MoFi Electronics - Now at Paragon

MoFi Electronics - Now at Paragon

Aug 13, 2017

Drawing on five decades of making the world’s best-sounding records at Mobile Fidelity Sound Lab studios, MoFi Electronics focuses on improving the sonic integrity of home-audio reproduction. Each product is the result of collaboration with some of the industry’s finest engineers and stems from years of studio experience. MoFi's turntables, cartridges, and phono preamplifiers are designed to spotlight what Mobile Fidelity Sound Lab continues to do with its famous Original Master Recordings: Getting you closer to what the original artist intended.

MOBILE FIDELITY TURNTABLES

Designed in collaboration with one of the world's foremost turntable and tonearm designers, Allen Perkins of Spiral Groove, and manufactured in Ann Arbor, Michigan, Mobile Fidelity turntables provide uncompromising playback of your vinyl collection and maintain the high standards of Mobile Fidelity Sound Lab. Advanced technology, user-friendly features, and unflappable design elements ensure phenomenal playback—ultimately bringing the sound of Mobile Fidelity’s famous studio into your home.
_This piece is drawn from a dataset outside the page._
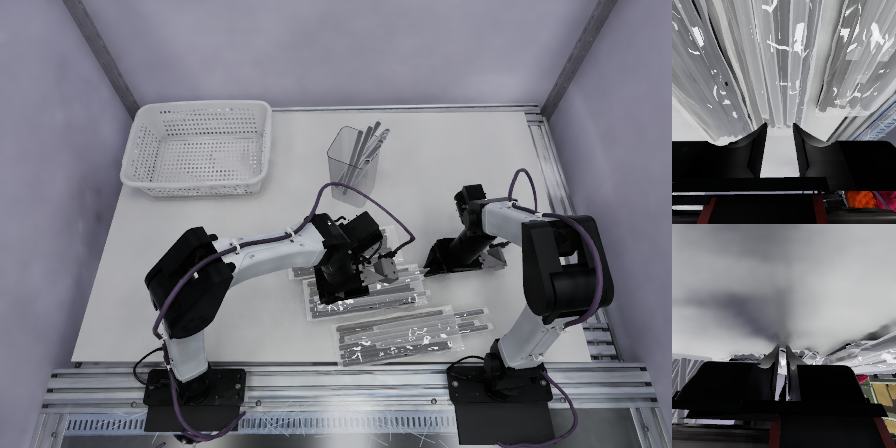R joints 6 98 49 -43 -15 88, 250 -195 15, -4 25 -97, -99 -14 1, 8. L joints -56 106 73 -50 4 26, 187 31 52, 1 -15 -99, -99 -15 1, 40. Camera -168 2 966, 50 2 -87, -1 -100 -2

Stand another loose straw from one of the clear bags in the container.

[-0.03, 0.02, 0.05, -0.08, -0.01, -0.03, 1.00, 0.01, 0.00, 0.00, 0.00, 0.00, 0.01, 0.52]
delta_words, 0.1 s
MOBILE FIDELITY CARTRIDGES

Designed in collaboration with Allen Perkins, Mobile Fidelity’s Japan-built phono cartridges follow the same layout as the cutting head responsible for making the grooves on vinyl LPs. Each boasts superb tracking sense, tremendous accuracy, and coloration-free performance. MoFi cartridges use a V-Twin dual-magnet generator that mirrors the design of a lathe’s stereo cutter head. Two powerful low-mass magnets are carefully aligned in parallel with the stereo record grooves to achieve excellent channel separation and detail retrieval true to the Original Master Recording.

MOBILE FIDELITY PHONOSTAGES

Developed by revered engineer Tim De Paravicini, the USA-made StudioPhono and UltraPhono prize simplicity, purity, precision, and control—the very characteristics responsible for producing audiophile clarity, unstinting accuracy, and breathtaking realism during analog playback.